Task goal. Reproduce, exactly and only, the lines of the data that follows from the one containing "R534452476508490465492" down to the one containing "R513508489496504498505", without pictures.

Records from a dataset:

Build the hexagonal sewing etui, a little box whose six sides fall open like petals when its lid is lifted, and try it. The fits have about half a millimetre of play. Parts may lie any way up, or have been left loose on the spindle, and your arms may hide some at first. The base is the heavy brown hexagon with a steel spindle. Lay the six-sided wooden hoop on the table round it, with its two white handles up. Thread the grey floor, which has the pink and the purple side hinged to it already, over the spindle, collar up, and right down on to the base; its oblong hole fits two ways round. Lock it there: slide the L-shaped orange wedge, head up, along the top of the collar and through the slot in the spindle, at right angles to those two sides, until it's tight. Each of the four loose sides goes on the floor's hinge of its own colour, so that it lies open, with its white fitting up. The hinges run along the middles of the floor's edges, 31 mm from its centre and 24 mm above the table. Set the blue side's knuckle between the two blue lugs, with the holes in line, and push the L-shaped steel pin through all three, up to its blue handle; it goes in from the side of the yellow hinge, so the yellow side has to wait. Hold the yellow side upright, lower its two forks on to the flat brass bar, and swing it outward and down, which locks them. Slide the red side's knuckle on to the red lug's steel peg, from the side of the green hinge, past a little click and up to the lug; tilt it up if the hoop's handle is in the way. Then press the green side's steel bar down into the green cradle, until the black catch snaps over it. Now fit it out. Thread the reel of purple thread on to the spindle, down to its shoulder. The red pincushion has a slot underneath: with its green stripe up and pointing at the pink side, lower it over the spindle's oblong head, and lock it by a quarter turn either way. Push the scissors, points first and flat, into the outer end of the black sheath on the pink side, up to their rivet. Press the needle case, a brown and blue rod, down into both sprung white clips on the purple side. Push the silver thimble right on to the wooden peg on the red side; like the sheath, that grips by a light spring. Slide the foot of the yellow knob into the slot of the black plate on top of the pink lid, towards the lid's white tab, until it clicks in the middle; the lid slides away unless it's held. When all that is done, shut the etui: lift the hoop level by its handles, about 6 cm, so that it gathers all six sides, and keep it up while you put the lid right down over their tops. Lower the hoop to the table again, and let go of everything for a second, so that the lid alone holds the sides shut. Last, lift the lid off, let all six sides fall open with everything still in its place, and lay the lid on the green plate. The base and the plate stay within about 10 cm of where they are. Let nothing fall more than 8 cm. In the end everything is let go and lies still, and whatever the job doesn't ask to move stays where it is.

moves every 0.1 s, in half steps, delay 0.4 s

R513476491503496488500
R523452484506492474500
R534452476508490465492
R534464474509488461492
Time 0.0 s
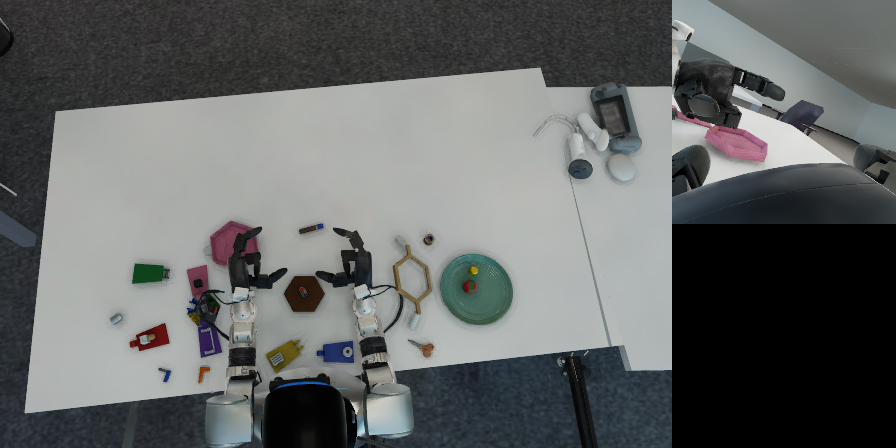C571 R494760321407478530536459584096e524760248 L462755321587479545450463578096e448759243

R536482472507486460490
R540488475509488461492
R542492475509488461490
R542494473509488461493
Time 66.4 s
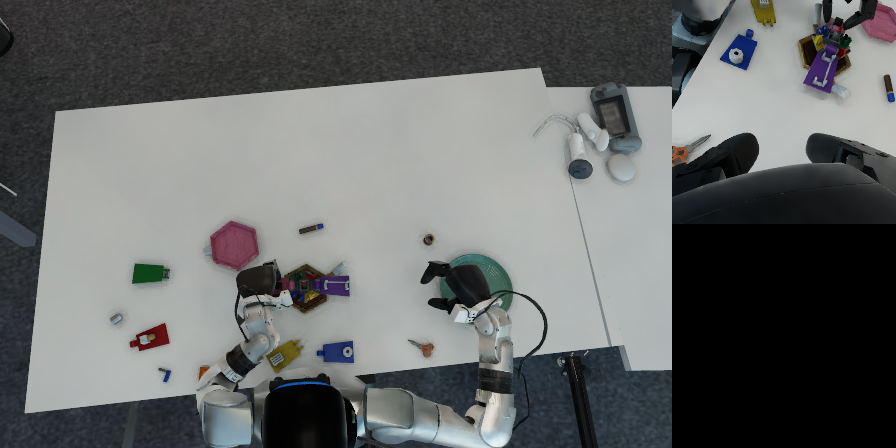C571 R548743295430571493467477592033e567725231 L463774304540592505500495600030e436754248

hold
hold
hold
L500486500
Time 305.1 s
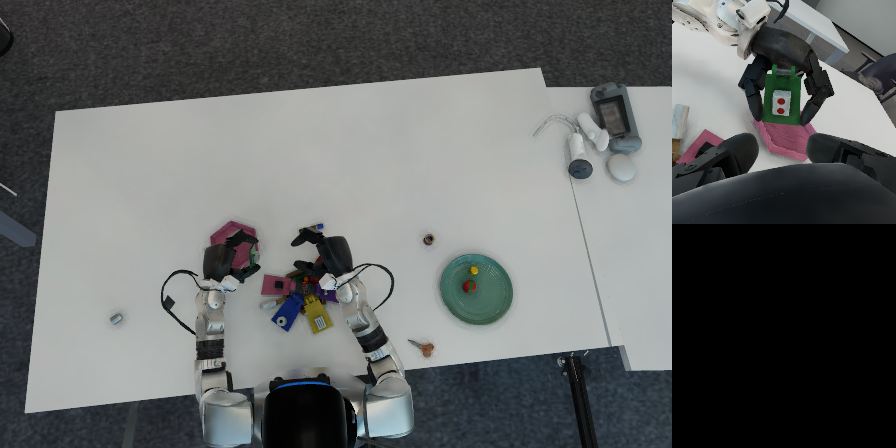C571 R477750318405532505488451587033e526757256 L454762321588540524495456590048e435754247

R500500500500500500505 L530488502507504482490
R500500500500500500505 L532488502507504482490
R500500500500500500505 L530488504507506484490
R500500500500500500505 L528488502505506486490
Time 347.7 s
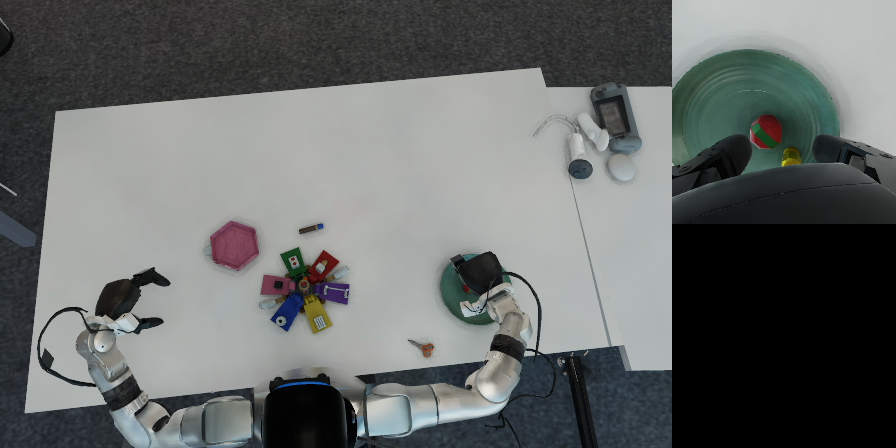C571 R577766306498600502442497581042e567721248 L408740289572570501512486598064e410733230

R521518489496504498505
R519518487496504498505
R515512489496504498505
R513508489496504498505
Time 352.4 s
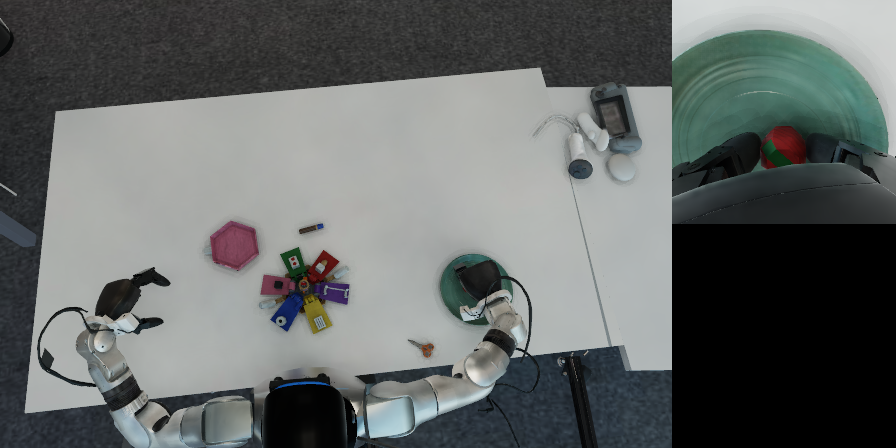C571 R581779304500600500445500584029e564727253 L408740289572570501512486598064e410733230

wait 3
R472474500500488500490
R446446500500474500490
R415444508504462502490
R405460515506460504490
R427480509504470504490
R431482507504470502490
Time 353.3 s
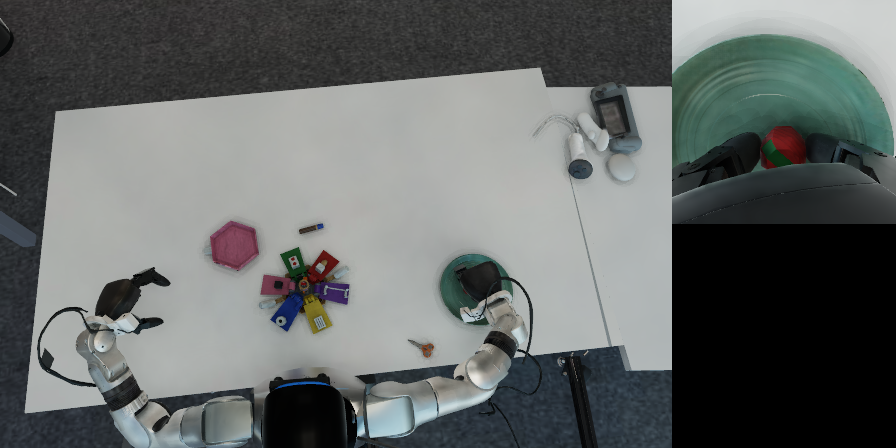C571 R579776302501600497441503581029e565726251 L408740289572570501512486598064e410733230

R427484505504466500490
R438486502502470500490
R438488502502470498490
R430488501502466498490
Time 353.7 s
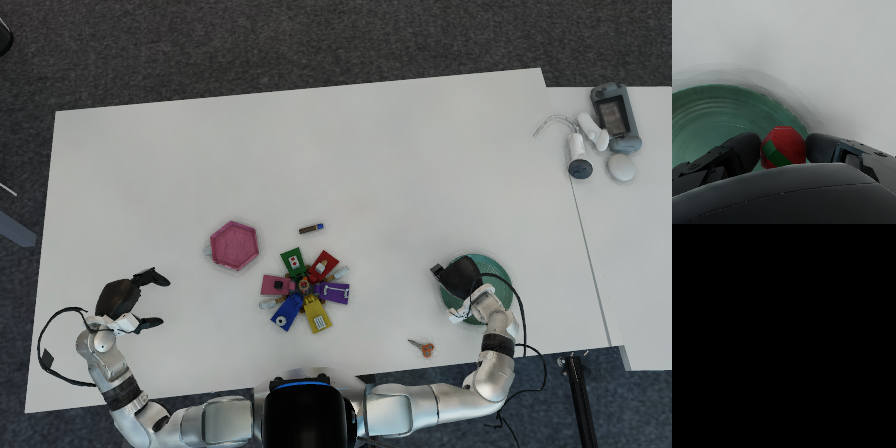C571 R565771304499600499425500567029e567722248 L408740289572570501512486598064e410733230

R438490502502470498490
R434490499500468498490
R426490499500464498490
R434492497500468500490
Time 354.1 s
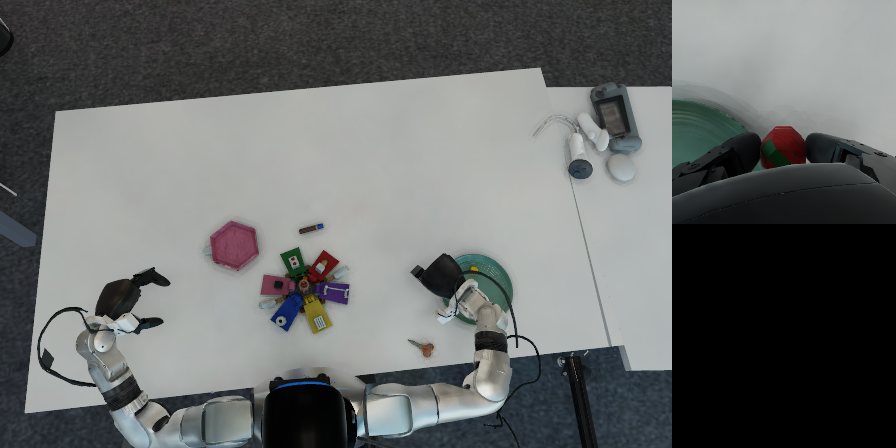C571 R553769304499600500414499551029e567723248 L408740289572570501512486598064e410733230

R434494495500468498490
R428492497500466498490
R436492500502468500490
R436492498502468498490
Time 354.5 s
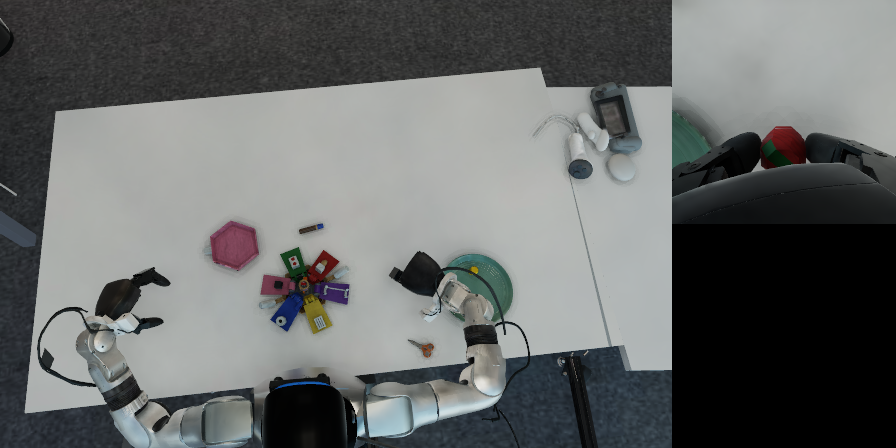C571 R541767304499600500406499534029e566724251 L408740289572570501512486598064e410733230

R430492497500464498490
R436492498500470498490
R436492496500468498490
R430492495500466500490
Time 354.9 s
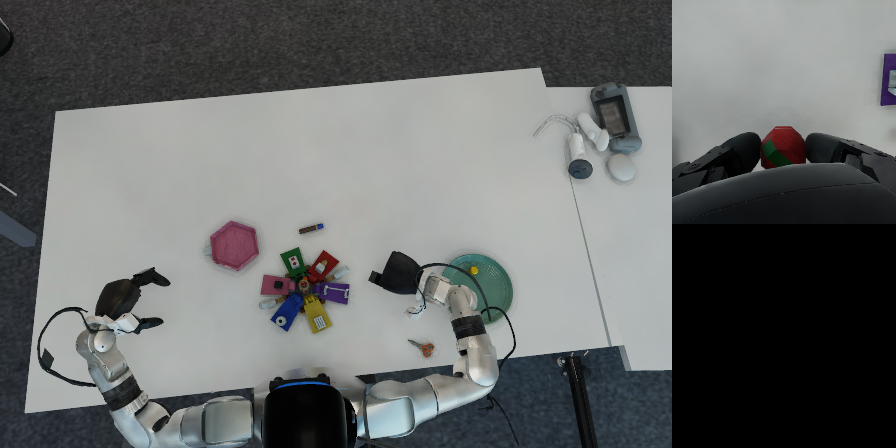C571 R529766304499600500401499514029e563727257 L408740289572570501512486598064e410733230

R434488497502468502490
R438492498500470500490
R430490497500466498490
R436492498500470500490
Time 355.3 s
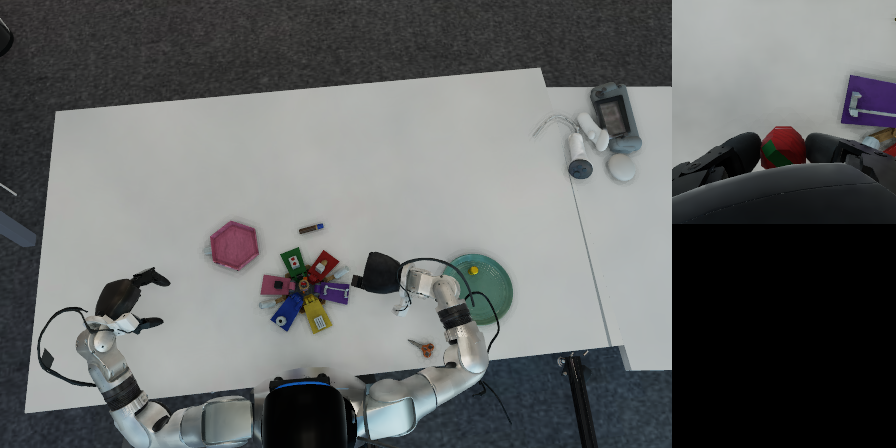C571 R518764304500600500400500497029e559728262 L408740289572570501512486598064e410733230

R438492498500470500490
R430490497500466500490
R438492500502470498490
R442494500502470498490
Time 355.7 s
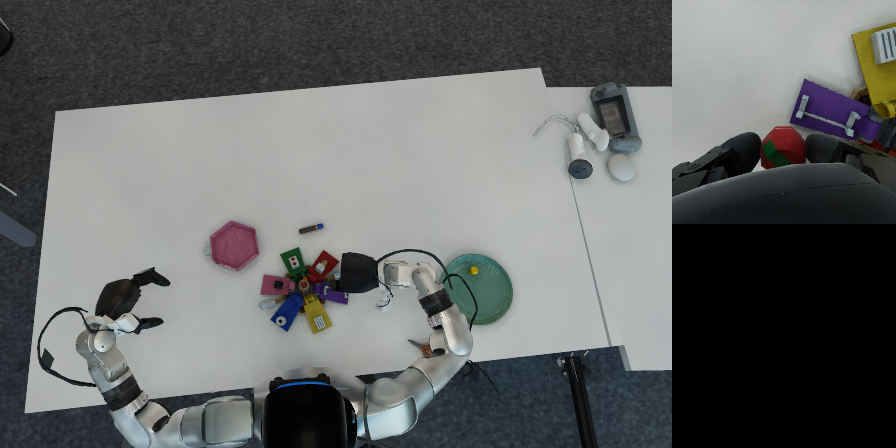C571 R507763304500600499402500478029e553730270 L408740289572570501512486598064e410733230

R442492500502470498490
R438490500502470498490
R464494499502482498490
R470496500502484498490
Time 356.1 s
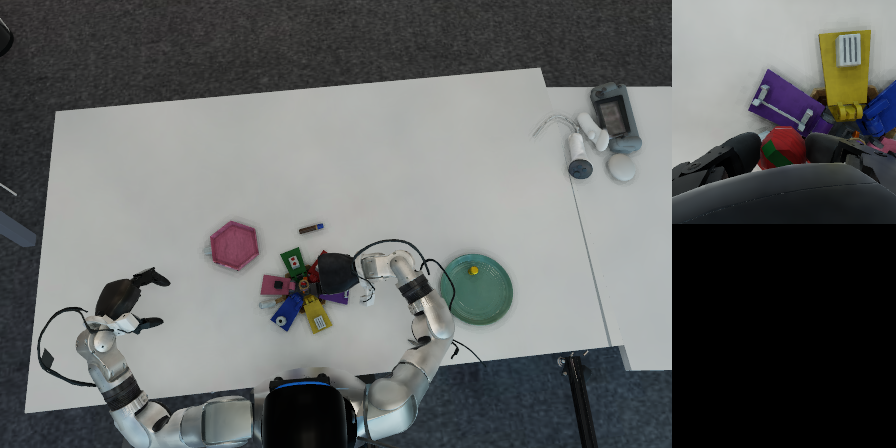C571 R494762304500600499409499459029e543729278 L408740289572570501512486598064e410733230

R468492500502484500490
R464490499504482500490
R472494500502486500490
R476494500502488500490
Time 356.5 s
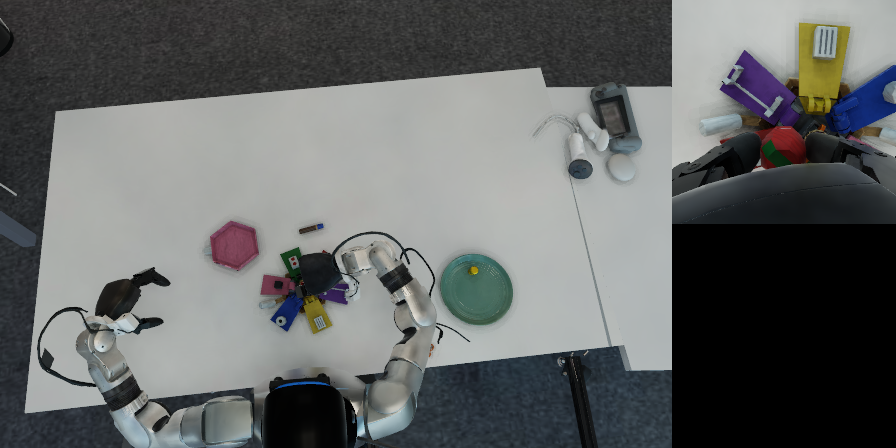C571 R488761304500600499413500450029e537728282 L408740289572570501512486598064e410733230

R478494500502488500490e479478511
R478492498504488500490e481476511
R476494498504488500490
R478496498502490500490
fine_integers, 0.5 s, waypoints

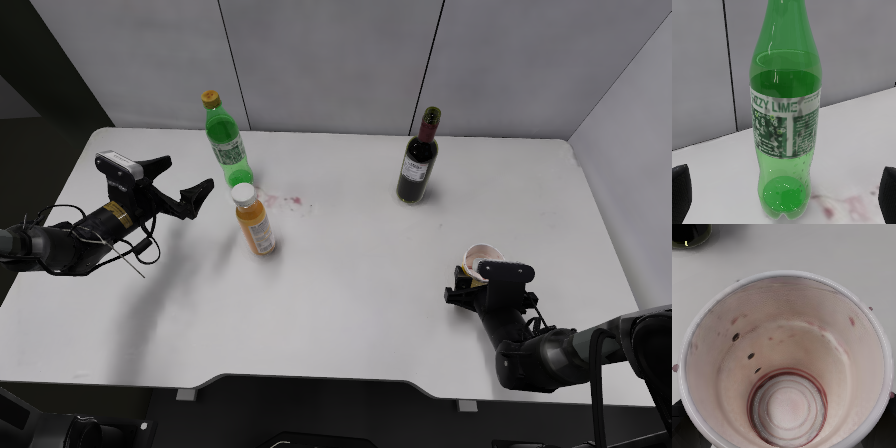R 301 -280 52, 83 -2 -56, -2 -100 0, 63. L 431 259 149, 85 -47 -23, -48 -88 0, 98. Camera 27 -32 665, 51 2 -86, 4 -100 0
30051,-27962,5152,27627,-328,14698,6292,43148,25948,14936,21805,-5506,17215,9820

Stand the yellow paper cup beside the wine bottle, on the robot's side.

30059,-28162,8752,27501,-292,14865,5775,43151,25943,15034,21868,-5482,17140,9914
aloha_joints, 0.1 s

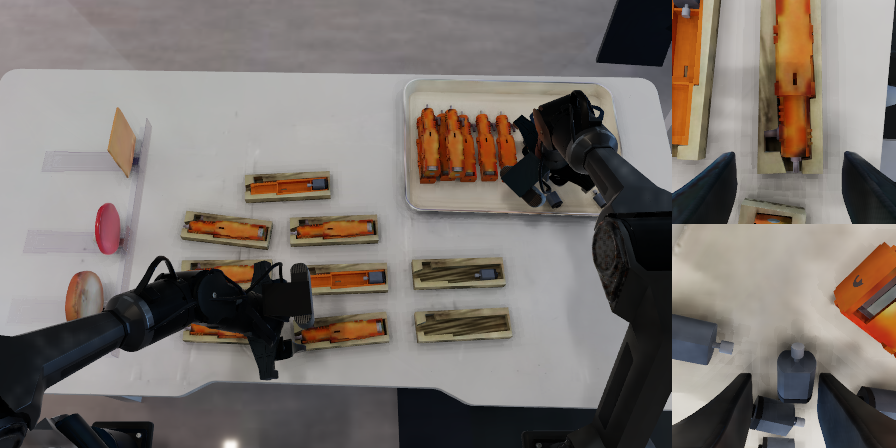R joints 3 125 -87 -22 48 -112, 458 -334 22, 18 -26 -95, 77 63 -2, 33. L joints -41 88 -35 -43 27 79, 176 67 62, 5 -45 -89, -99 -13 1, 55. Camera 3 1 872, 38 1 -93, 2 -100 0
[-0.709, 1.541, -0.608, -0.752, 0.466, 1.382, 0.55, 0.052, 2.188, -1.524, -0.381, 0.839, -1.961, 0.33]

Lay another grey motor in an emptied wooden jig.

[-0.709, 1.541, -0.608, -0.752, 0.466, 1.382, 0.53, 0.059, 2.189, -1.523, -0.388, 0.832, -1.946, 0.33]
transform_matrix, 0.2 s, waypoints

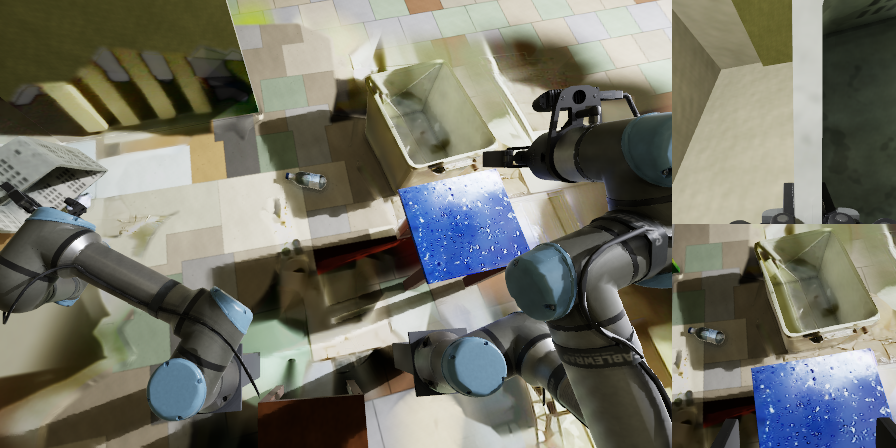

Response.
R534452476508490465492
R534464474509488461492
Time 0.0 s
C571 R494760321407478530536459584096e524760248 L462755321587479545450463578096e448759243

R536482472507486460490
R540488475509488461492
R542492475509488461490
R542494473509488461493
Time 66.4 s
C571 R548743295430571493467477592033e567725231 L463774304540592505500495600030e436754248

hold
hold
hold
L500486500
Time 305.1 s
C571 R477750318405532505488451587033e526757256 L454762321588540524495456590048e435754247

R500500500500500500505 L530488502507504482490
R500500500500500500505 L532488502507504482490
R500500500500500500505 L530488504507506484490
R500500500500500500505 L528488502505506486490
Time 347.7 s
C571 R577766306498600502442497581042e567721248 L408740289572570501512486598064e410733230

R521518489496504498505
R519518487496504498505
R515512489496504498505
R513508489496504498505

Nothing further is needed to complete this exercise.